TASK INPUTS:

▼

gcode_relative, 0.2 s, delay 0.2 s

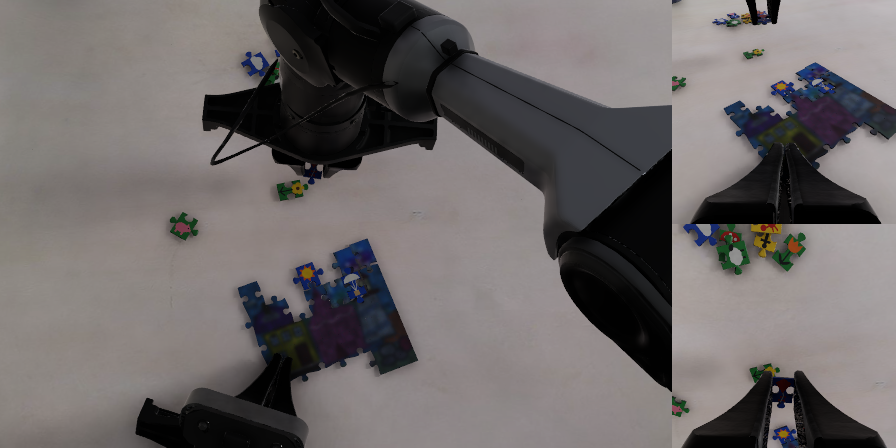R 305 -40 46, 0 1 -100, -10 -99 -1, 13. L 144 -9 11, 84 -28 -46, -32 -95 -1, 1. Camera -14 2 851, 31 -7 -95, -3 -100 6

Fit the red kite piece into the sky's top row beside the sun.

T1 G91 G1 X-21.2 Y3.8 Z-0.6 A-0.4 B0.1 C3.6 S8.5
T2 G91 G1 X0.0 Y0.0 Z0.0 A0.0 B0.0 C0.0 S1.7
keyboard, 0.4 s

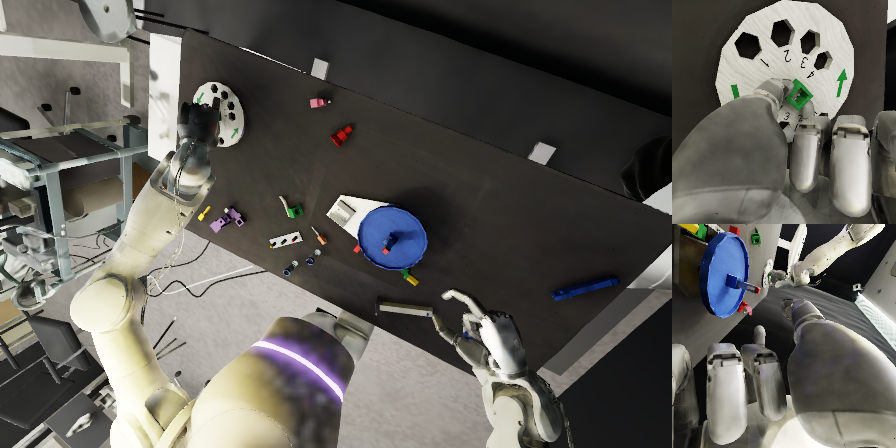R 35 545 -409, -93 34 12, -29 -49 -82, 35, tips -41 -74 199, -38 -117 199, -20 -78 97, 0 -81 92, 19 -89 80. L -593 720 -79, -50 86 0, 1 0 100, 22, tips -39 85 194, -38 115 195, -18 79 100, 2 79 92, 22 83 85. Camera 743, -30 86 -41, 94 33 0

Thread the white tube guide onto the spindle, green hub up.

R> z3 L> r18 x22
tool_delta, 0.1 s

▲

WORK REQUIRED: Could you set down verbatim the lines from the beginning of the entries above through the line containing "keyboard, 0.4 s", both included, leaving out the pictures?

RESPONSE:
gcode_relative, 0.2 s, delay 0.2 s

R 305 -40 46, 0 1 -100, -10 -99 -1, 13. L 144 -9 11, 84 -28 -46, -32 -95 -1, 1. Camera -14 2 851, 31 -7 -95, -3 -100 6

Fit the red kite piece into the sky's top row beside the sun.

T1 G91 G1 X-21.2 Y3.8 Z-0.6 A-0.4 B0.1 C3.6 S8.5
T2 G91 G1 X0.0 Y0.0 Z0.0 A0.0 B0.0 C0.0 S1.7
keyboard, 0.4 s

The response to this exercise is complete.